The following text is copyright 1998 by Network World, permission is hearby given for reproduction, as long as attribution is given and this notice is included.

Why we do what we do

By Scott Bradner
Network World, 5/25/98

Massachusetts is running out of phone numbers - again.

Less than a year ago, two new area codes were carved out of the two
area codes that have been serving eastern Massachusetts for years.
We are now told the newly created area codes may run out of
numbers as early as the year 2000.

Massachusetts currently has five area codes. Five area codes could
theoretically support 49,999,995 phone lines.

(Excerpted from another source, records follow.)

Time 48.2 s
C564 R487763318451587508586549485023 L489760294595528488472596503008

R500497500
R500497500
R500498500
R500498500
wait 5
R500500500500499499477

Even if one were to
assume a good penetration of office phones, fax machines, cell
phones and second lines to support teenagers, the ability to support
nearly 50 million phone lines should not be all that confining in a state
whose total population was 6,016,425 people in 1990.

Now the phone companies want to add support for 20 million
additional lines. I don't think that many people have suddenly decided
shoveling snow is a fun task and therefore it's time to move to
Massachusetts.

The basic reason for this clear inefficiency is that the phone number
assignment rules are severely limited by the technology of the phone
system.

If I wanted to start a cellular phone service in an existing area code, I
would go to the phone number assignment authority
(www.nanpa.com), and if I met the authority's requirements, I would
be assigned a block of phone numbers. The minimum size block of
numbers that can be assigned is 9,999, even if I only have 10
customers.

This distribution process can result in inefficient use of the potential
number space. The problem, combined with the demand - The
Boston Globe reports there were 57 requests for phone number
blocks in one of the area codes during the week of May 11 - means
more area codes are on the way.

The Internet used to assign IP addresses in fixed- sized blocks like
this, with block sizes of 256 hosts (class C), 65,000 hosts (class B)
or 17 million hosts (class A). But this system changed a few years
back with the development of classless interdomain routing.

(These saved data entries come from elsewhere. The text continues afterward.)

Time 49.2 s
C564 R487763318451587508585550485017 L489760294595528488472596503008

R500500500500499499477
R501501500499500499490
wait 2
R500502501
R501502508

The Internet address assignment organizations - the American
Registry for Internet Numbers (ARIN) serves the Western
Hemisphere and southern Africa - now assign IP addresses in
power-of-two sized blocks. The size of an assignment is based on the
actual size of the organization, backed up by concrete documentation.
(ARIN's Web page is at www.arin.net)

The change in assignment procedures has dramatically moved back
the time at which the 'Net will run out of IP addresses and thus, the
time at which a switch to IPv6 will be forced by address exhaustion.
There are other reasons organizations may want to migrate to IPv6,
but it seems that the move won't be forced.

I hope the companies learn how to be more efficient because I'd just
as soon not change my phone numbers. But the problem may cure
itself if the projected Internet takeover of the phone system happens
soon enough.

Disclaimer: Neither ARIN (where I'm a board member) nor Harvard
(where I have an ambiguous title) does anything with phone
numbers except try to remember a few of them.